Tuesday, January 22, 2013

President Obama takes over mantle of leadership for Liberalism and the Social Safety Net; Reid to fill in as hidebound Democratic leader trapped in past of illusory bipartisanship and institutional functionality

Obama Defends Liberalism, attacks Libertarian Vision of Impoverished Society; Harry Reid takes up Obama's Fallen Arms to Defend Illusion of DC Not Bound in Institutional Gridlock, Fights Possibility of Future Progress. Future Unclear.


Yesterday, President Barack Obama gave perhaps the most important speech of his presidency (you can watch it, his second term inaugural, here): important for what it said, and important for what it says about how he'll handle the political landscapes to come--all in all a bracing draft for those of us wary over his softball bargaining over the fiscal slope just before the new year (hint: Obama was initially correct when he asserted that the dynamics of the bargaining were such that he could get 800 billion dollars in taxes on the rich 'for free,' but he ultimately caved to a smaller number to avoid short-term economic chaos). Though it wasn't reported as such at the time, many of thought his first inaugural a dud in practical terms, and in retrospect it has come to be seen as such: a promise of a bland vision of post-partisanship premised on the idea that if we could all come together and bridge our nasty rhetorical divides, we could move forward as a nation.

This was, of course, a false dream--the Conservative right was then undergoing a regime of ideological purification that only began to end on election night, 2012, when the extremity of their ideological vision, only on something like full display after they retook part of Congress after the 2010 elections, was broadly defeated at the polls.
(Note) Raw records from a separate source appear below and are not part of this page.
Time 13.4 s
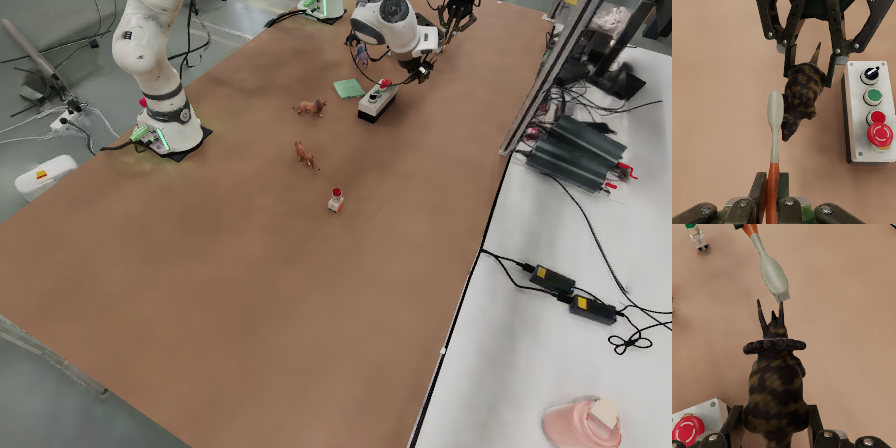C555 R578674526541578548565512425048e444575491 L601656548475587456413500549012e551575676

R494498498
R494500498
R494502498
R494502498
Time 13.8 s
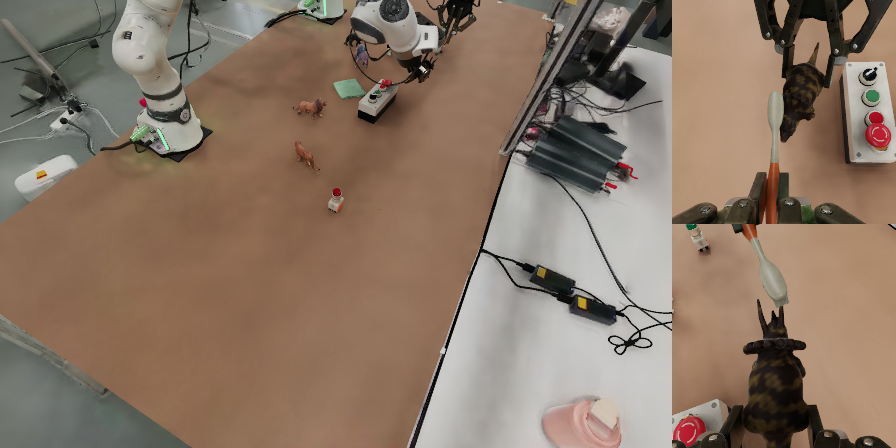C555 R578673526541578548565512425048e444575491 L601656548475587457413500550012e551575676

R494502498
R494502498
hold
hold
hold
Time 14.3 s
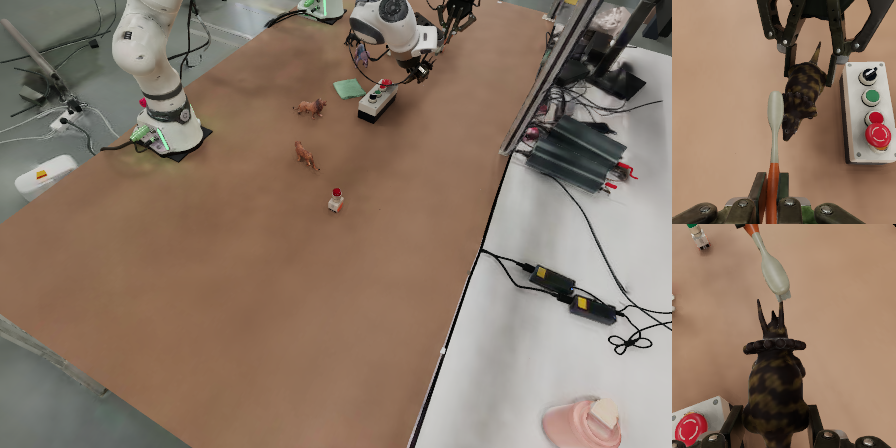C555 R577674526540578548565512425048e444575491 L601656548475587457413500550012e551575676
Before that, the controlling portion of America's right-wing party (representing perhaps only some 20-40% of the populace, depending on the question at hand) accepted neither the legitimacy of any sort of centrist or centre-left government, nor the desire to compromise with the opposing party for the (imperfect) benefit of all.
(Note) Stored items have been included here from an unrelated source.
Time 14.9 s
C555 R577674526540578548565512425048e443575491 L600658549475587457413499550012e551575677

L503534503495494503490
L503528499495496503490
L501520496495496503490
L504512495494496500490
This time around, though, Obama had it right. Before January 21st 2013, he's had a disconcerting tendency to campaign on popular center-left platforms such as preserving Social Security, raising taxes on the rich to reduce the deficit, and regulating Wall Street, but compromised away many of his promises once in office--since his tendency seems to be to negotiate with whoever's in the room, and, in DC, on economic issues (which are the fulcrum issues of our day), the range of who's in the room tends to range from centrist ex-Clinton/Rubinites (Larry Summers, Tim Geithner), to the mainstream right (fast disappearing after 2006), to the radical right that mobilized in 2009. Yesterday, though, was different. Obama's 2013 inaugural was a broad, if measured, defense of Social Liberalism, including implicit rebukes to Paul 'innumerate con-man' Ryan's vision of America as one in which benefits like social security, rather than stabilizing our society, preventing poverty, and giving us a platform from which to take economic risks (points Obama made), encourage a sort of economic vampirism. Obama's won the election, but he's going outside the bargaining room to build support for conserving the vision of the social contract that's existed since the days of Franklin Roosevelt. It's uncertain how much he'll be able to accomplish under a second term, but this is a strong sign that he'll not only defend operational Liberalism (which most Americans support) rhetorically, but that he'll play that game rather than relying on gestures of good faith and overly generous fiscal offers to the opposition (i.e. trading away grandma's--and your--economic security) to build a governing consensus.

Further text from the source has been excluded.